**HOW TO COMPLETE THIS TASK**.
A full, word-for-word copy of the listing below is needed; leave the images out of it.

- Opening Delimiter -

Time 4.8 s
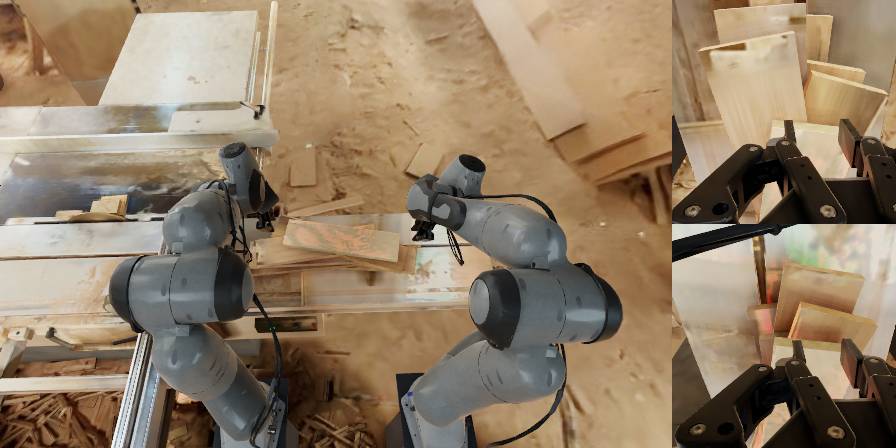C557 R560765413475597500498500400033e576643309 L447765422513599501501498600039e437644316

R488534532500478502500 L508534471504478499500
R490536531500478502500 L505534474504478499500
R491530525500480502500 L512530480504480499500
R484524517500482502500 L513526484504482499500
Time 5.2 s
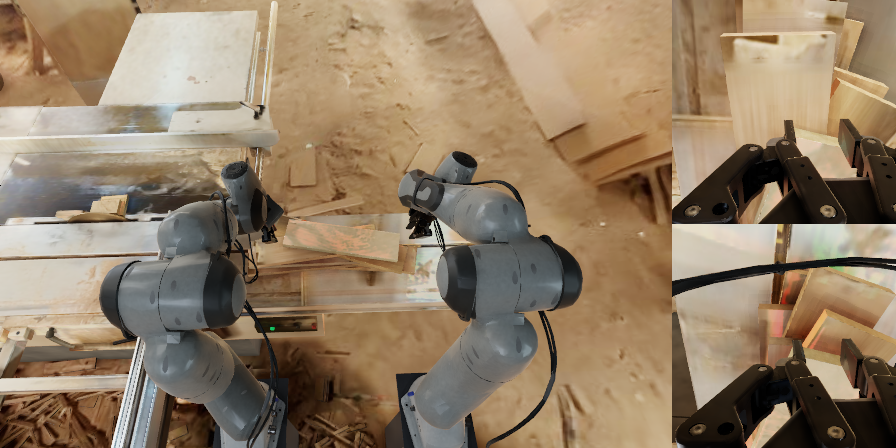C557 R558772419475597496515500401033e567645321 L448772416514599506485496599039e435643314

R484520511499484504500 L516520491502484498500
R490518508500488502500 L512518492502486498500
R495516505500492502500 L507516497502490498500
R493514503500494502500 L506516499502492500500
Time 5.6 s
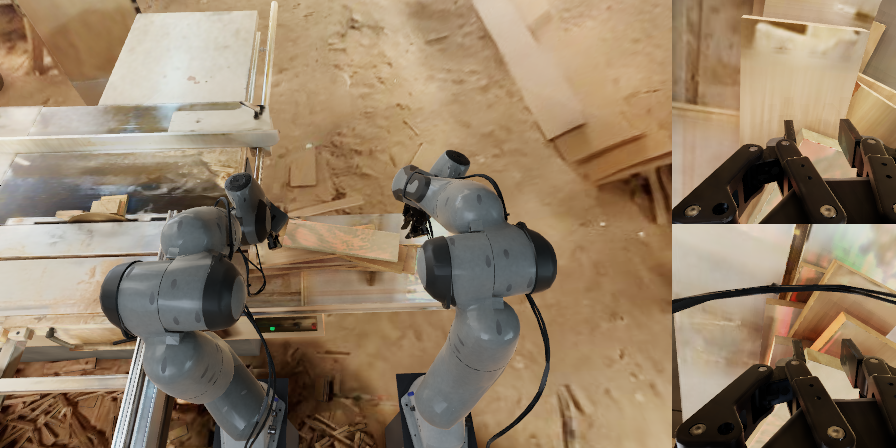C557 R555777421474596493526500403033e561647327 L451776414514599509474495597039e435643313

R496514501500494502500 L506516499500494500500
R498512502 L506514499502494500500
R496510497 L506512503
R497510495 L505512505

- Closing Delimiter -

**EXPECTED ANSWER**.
Time 4.8 s
C557 R560765413475597500498500400033e576643309 L447765422513599501501498600039e437644316

R488534532500478502500 L508534471504478499500
R490536531500478502500 L505534474504478499500
R491530525500480502500 L512530480504480499500
R484524517500482502500 L513526484504482499500
Time 5.2 s
C557 R558772419475597496515500401033e567645321 L448772416514599506485496599039e435643314

R484520511499484504500 L516520491502484498500
R490518508500488502500 L512518492502486498500
R495516505500492502500 L507516497502490498500
R493514503500494502500 L506516499502492500500
Time 5.6 s
C557 R555777421474596493526500403033e561647327 L451776414514599509474495597039e435643313

R496514501500494502500 L506516499500494500500
R498512502 L506514499502494500500
R496510497 L506512503
R497510495 L505512505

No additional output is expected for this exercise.